Versioning printed protocols
I also had to figure out how to track whether a printed copy was still current. DOIs didn’t feel right as they’re too heavyweight and formal for a personal protocol collection. So, I borrowed from semantic versioning:
- Typos or trivial fixes just get a Git commit. Let’s still call it “up to date” because nothing meaningful changed.
- Additions or clarifications are reflected in a changelog entry like “Added section on troubleshooting low yields.” That’s when we start reporting a newer protocol is available, similar to a minor version bump.
- Major rewrites get a new major version (e.g.,
protocol-v2.xml). Unlike starting fresh with a new document, the changelog preserves the reasoning and evolution.
It’s not a perfect system, but it’s practical. And that’s what matters.
The discipline of structure
One unexpected benefit is that writing protocols in structured XML forces you to be clearer.
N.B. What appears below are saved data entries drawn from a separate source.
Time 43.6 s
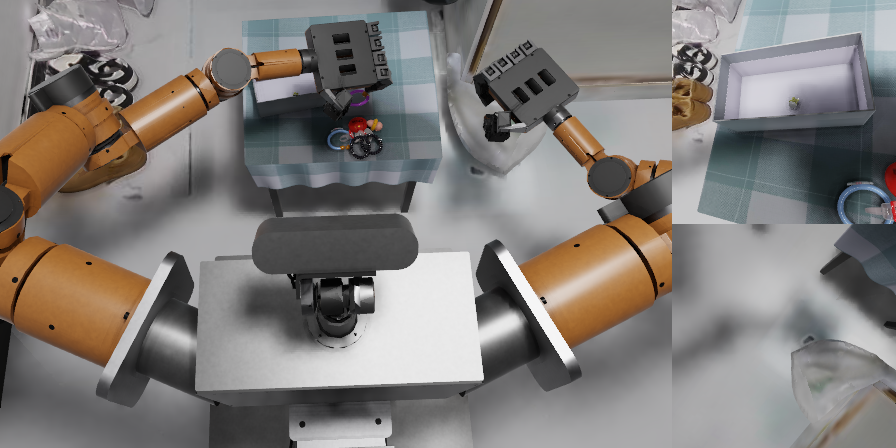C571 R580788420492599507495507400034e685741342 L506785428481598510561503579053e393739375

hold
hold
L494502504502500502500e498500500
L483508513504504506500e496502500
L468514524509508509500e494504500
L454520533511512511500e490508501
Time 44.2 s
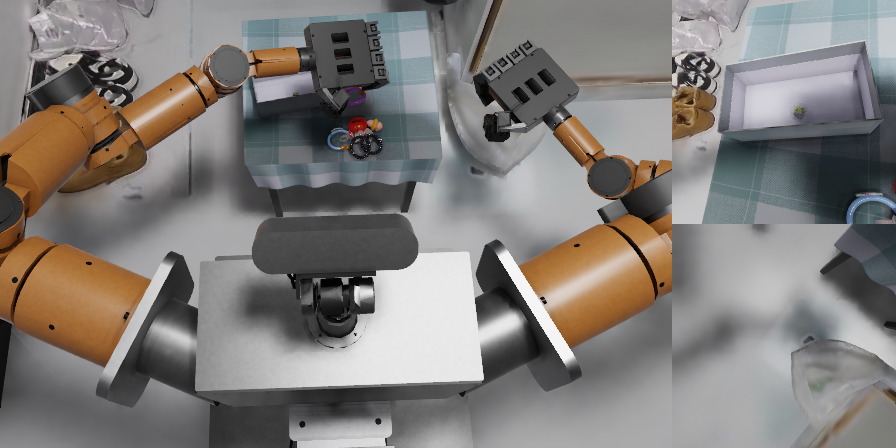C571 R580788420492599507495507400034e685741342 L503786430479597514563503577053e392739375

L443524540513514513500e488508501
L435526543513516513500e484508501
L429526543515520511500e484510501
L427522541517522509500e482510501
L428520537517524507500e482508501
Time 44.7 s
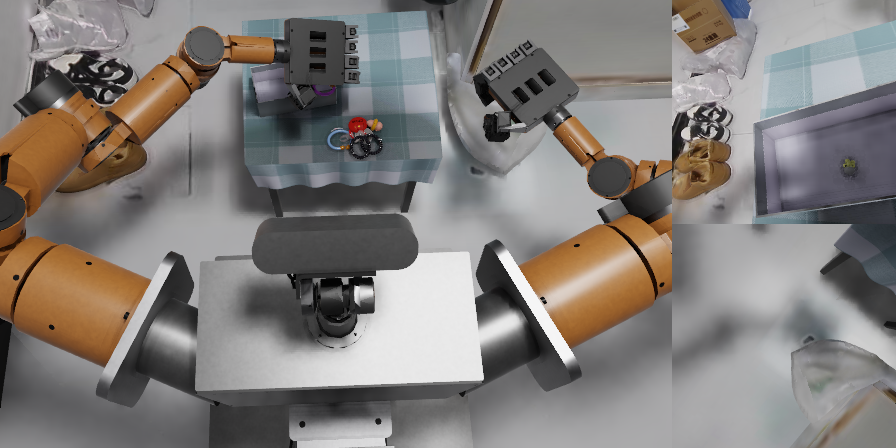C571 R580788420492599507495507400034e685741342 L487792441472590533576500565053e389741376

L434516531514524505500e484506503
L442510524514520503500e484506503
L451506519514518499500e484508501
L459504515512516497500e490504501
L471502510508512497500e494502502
You can’t just throw a vague note into the middle of a step; you have to decide: Is this an action? A note of caution? A troubleshooting advice? That discipline improves the clarity of the protocol itself.
Changelogs have the same effect. Knowing you’ll document what changed makes you more thoughtful about edits. It’s not just fix-and-forget anymore.
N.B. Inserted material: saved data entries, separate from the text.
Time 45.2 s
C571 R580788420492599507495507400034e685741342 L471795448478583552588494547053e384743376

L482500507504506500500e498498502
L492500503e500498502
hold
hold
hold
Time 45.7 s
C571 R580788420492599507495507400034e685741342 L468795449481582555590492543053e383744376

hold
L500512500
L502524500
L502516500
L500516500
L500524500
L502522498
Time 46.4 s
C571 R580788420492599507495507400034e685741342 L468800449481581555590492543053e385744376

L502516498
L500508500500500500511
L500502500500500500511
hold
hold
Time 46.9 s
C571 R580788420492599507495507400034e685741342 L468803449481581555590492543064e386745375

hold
And because recipes are modular, updating a buffer composition in one place propagates to all documents that use that information. No more hunting through a dozen files to change a concentration.
The Tradeoffs
I’d be lying if I said this approach was easy or universally applicable. This approach requires more upfront work than opening Word and typing. You need to be comfortable with text editors, version control, and a bit of command-line work. The toolchain (ConTeXt, Lua, Git) has a learning curve and if a colleague doesn’t want to learn XML, they might be less likely to contribute. Maybe automation will lower the bar.
Currently, this is a personal system that works for me, and I’m not claiming it’s the right solution for everyone. However, for the problems I wanted to solve (clarity, reproducibility, version tracking, and modularity) it works.
What’s Next: The Field Trip
Right now, I started sharing my small personal collection. I use these protocols. I revise them. I track their history. But I’m curious whether others too find value in this work.
So, if you’re working in a related field, try one. If you’re technically curious, check out how it’s built. If you spot an error or have feedback, let me know.
Maybe this will resonate with someone else who’s tired of Protocol_final_v3_ACTUAL_final.docx. Maybe it won’t. Either way, it’s been a useful exercise and the protocols look damn good. :-)